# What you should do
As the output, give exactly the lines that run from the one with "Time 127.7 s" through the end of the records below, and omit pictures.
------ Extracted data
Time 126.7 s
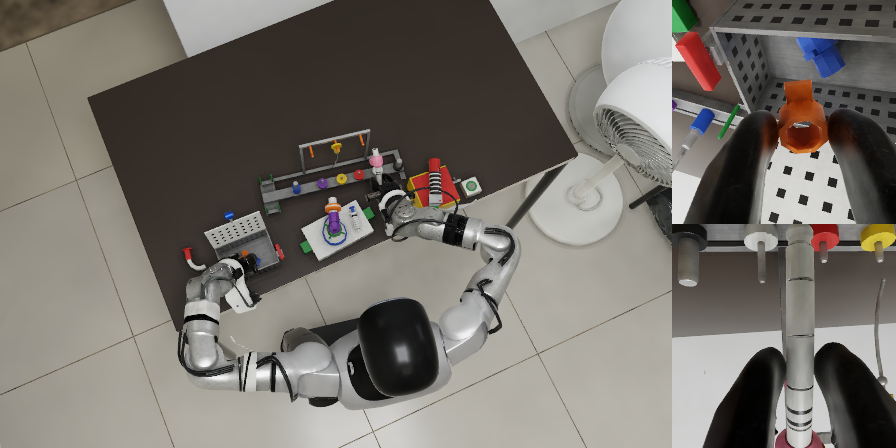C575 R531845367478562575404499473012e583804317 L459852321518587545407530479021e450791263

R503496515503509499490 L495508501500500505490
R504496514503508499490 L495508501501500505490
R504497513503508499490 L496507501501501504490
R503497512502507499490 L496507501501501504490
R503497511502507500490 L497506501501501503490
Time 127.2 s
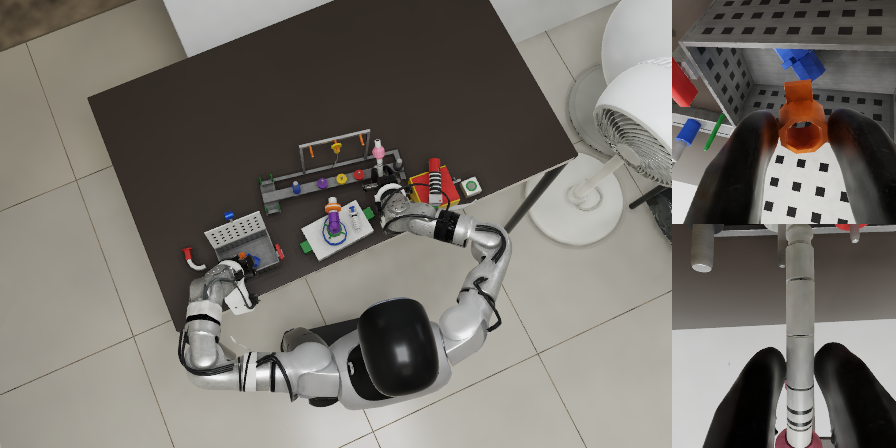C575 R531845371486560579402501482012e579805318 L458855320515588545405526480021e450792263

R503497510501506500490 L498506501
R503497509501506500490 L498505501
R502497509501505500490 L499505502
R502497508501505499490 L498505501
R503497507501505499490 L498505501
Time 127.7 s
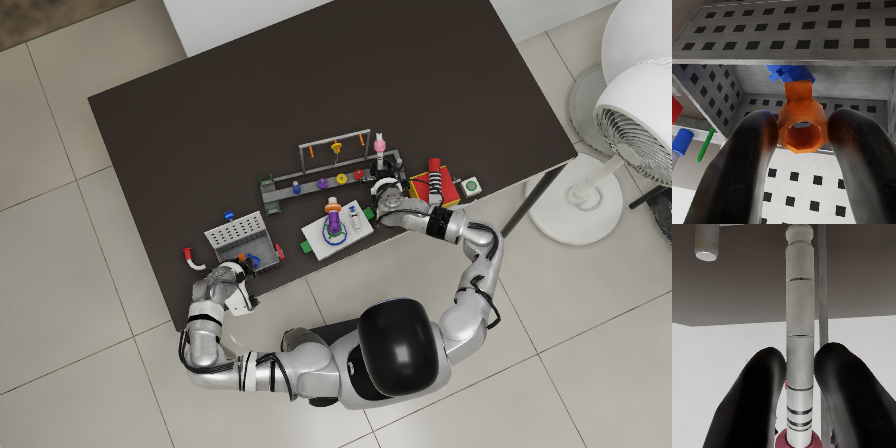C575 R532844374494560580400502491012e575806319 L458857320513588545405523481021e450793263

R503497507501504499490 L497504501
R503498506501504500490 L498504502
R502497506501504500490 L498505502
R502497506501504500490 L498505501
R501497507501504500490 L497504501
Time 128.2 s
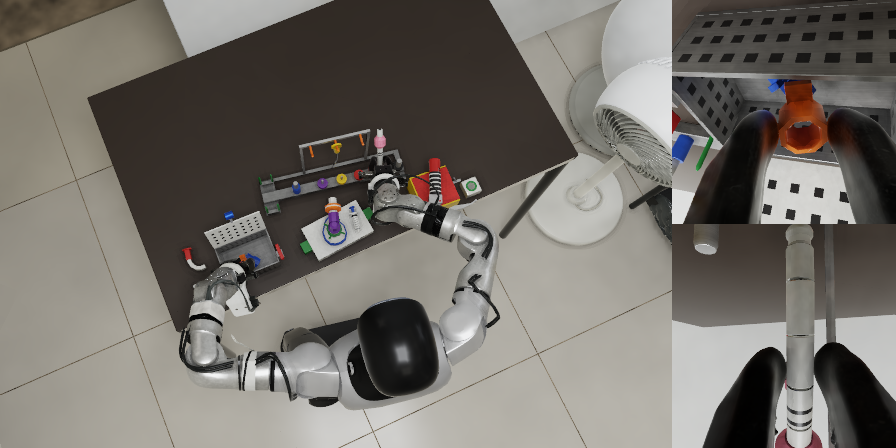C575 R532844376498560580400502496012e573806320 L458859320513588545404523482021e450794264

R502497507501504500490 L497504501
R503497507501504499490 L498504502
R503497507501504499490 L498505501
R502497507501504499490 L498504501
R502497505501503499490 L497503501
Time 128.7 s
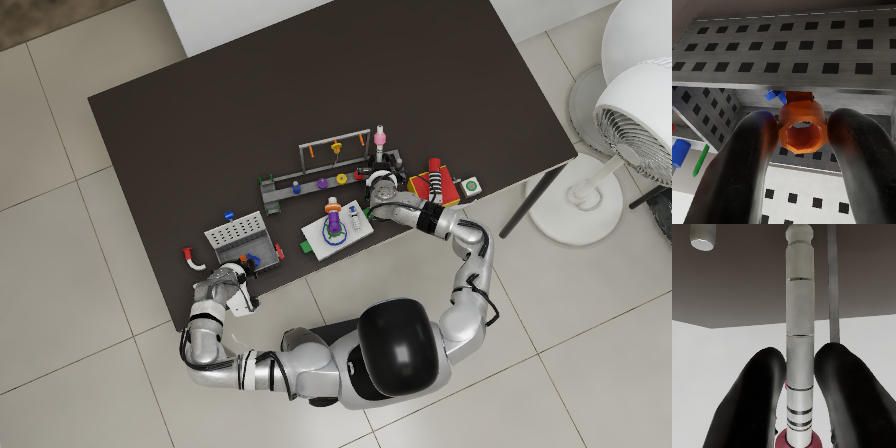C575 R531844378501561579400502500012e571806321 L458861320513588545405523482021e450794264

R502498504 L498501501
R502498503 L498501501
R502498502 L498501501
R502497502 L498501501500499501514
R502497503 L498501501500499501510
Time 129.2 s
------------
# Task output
Time 127.7 s
C575 R532844374494560580400502491012e575806319 L458857320513588545405523481021e450793263

R503497507501504499490 L497504501
R503498506501504500490 L498504502
R502497506501504500490 L498505502
R502497506501504500490 L498505501
R501497507501504500490 L497504501
Time 128.2 s
C575 R532844376498560580400502496012e573806320 L458859320513588545404523482021e450794264

R502497507501504500490 L497504501
R503497507501504499490 L498504502
R503497507501504499490 L498505501
R502497507501504499490 L498504501
R502497505501503499490 L497503501
Time 128.7 s
C575 R531844378501561579400502500012e571806321 L458861320513588545405523482021e450794264

R502498504 L498501501
R502498503 L498501501
R502498502 L498501501
R502497502 L498501501500499501514
R502497503 L498501501500499501510
Time 129.2 s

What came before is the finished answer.